JM: They’re very aggressive in price, and that’s forced us to become more aggressive in price. That’s going to make us a better company, because it helps us compete not only against Trader Joe’s but against H-E-B, Randalls, and everyone else.  

JS: I read an interview where you said, “Human beings are obviously self-interested. We do look after ourselves, but we’re capable of love, empathy, and compassion, and I don’t see that business is any different.” When I read that, I thought instantly of Mitt Romney saying during the Republican primary that corporations are people. Do you think he was unfairly maligned for that line?

JM: Organizations are treated legally as people, and this bothers some people. But they are collections of people, and I do think an organization like Whole Foods has sort of a collective consciousness. That could be what Romney was referring to. You’d have to ask him. 

JS: In some sense the election itself became a referendum on capitalism. What did you think as you saw that debate playing out?

JM: Let me put it this way: Romney did a very poor job of defending [capitalism]. He was on the defensive all the time. For whatever reason, he was afraid or resistant to go to the heart of the matter. 

JS: Which is?

JM: Business is good! It’s the greatest value creator in the world. He needed to say that. That’s why I say business needs a new narrative. We cannot defend things that are greedy and selfish and exploitative. You’ve already lost. 

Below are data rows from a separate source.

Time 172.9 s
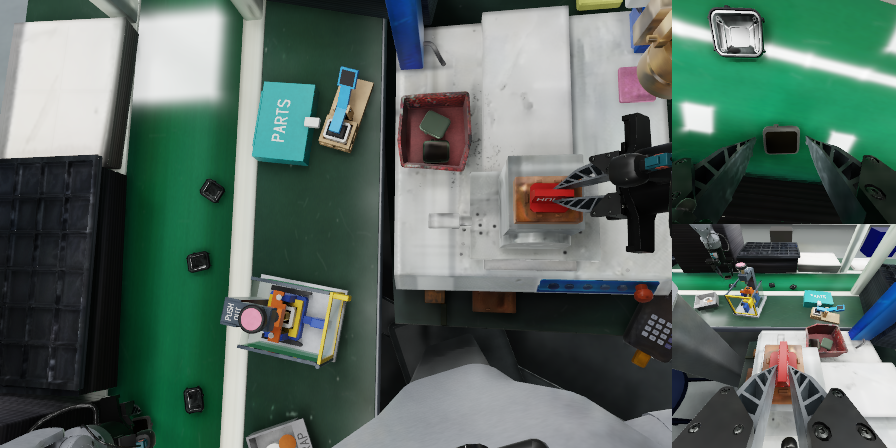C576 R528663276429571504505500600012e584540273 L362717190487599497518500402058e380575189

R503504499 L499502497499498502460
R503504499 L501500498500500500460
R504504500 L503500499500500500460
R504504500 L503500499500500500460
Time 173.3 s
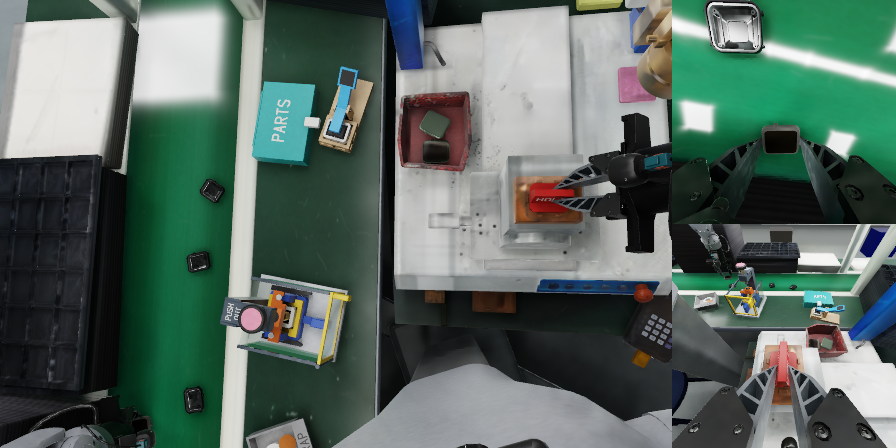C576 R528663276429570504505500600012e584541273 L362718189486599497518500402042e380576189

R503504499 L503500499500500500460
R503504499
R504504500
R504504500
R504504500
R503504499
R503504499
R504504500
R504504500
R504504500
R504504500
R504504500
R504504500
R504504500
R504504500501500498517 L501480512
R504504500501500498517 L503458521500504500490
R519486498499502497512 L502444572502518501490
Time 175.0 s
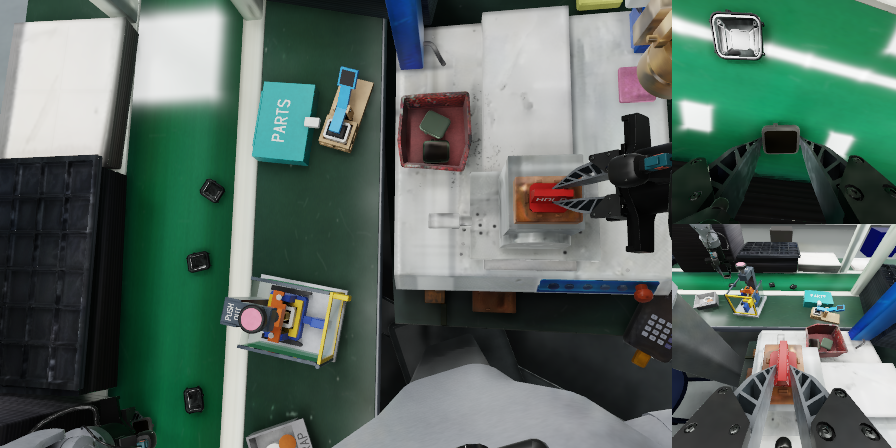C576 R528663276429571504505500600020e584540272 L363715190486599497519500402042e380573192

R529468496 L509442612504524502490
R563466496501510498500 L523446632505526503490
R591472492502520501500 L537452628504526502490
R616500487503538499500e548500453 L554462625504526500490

JS: One of the outcomes of the election is that Obamacare is here to stay. You caused a firestorm when you wrote a 2009 op-ed in the Wall Street Journal called “The Whole Foods Alternative to ObamaCare.” Three years later, would you make the same points? 

JM: I didn’t write that headline, and I don’t think [that the health insurance plan Whole Foods offers] is the alternative to Obamacare. It’s not big enough. But it works very well for us, and I know the government is not going to allow us to do some of the things we’re doing, and that’s going to raise our costs. And that’s going to be a very bad thing.

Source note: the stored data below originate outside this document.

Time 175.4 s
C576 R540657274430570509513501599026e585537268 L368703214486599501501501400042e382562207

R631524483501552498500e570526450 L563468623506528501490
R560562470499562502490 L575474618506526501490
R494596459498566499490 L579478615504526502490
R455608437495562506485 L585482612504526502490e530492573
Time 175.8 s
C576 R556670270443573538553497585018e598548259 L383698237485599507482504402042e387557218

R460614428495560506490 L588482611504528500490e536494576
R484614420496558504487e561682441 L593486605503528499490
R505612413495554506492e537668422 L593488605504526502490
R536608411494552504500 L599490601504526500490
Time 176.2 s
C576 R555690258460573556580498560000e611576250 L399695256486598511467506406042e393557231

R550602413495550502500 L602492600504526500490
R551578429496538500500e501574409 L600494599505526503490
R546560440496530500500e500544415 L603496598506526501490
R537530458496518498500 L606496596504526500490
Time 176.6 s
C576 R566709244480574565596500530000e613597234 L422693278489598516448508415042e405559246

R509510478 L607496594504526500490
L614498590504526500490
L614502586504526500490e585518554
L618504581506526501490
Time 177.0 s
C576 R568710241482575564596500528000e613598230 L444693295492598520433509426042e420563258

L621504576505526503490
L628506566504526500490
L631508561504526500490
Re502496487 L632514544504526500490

JS: The election was notable in other ways. Colorado legalized recreational marijuana. If they allow it to be sold in retail stores, will Whole Foods carry it?

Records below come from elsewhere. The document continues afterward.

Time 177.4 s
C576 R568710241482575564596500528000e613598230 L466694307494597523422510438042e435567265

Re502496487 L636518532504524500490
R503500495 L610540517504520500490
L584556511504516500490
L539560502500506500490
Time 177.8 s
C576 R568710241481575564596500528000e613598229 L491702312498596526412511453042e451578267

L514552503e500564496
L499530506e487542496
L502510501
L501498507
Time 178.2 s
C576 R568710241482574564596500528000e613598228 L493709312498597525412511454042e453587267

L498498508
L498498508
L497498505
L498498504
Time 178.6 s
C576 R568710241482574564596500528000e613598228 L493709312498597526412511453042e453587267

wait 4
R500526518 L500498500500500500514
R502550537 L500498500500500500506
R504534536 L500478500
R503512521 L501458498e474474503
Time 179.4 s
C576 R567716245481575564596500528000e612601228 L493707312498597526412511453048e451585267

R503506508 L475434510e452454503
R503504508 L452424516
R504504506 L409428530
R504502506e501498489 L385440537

JM: I don’t know the answer to that. But no doubt, if we sold marijuana it’d be organic. We’ll probably do an experiment with it to see whether or not the entire world freaks out. If they do—

JS: So you’re saying there are internal discussions about it?

JM: No, no. No internal discussions at this time. Look, it’s still illegal on a federal basis. We don’t want to be the ones the feds raid. Let them raid these other guys. 

JS: Why not? You guys can take it.

JM: No, we can’t take it. We’d be all over the national news. People would be sending me pictures of their kids on heroin. We will not be the leader in this. But if you’re asking whether we may follow someday? It depends what happens. 

JS: Let’s turn back to groceries. What’s the next great revolution in the grocery business going to be?

JM: The way we eat in America seems normal today, but in any historical perspective it’s an aberration. And it’s killing us. Sixty-nine percent of Americans are overweight. We die from diseases that are primarily diet-related. I think we’re beginning to wake up to that. Twenty years ago, we opened up our first store in San Antonio. My wife is from San Antonio, and we were touring this store on the first day, and she says, “This store’s not going to work. You don’t know the people in San Antonio like I do. Look around, these people aren’t going to embrace this.” That store really struggled, so we relocated it to Alamo Heights, and it became so successful that we opened up a second store close to where the first one had been. I’m touring the store on opening weekend with my wife again—twenty years later, right?—and it’s packed. And I said to her, “Remember when you told me that these people would never shop at Whole Foods?” She said, “Yeah.” I said, “Those people are dead.” It was a generational change. I really believe that one hundred years from now, people will look back at what we eat now in utter horror. 

JS: So we should stock up on Oreos while we can?

JM: Yeah, they’re not going to be eating Oreos one hundred years from now.

This interview has been edited for clarity and length.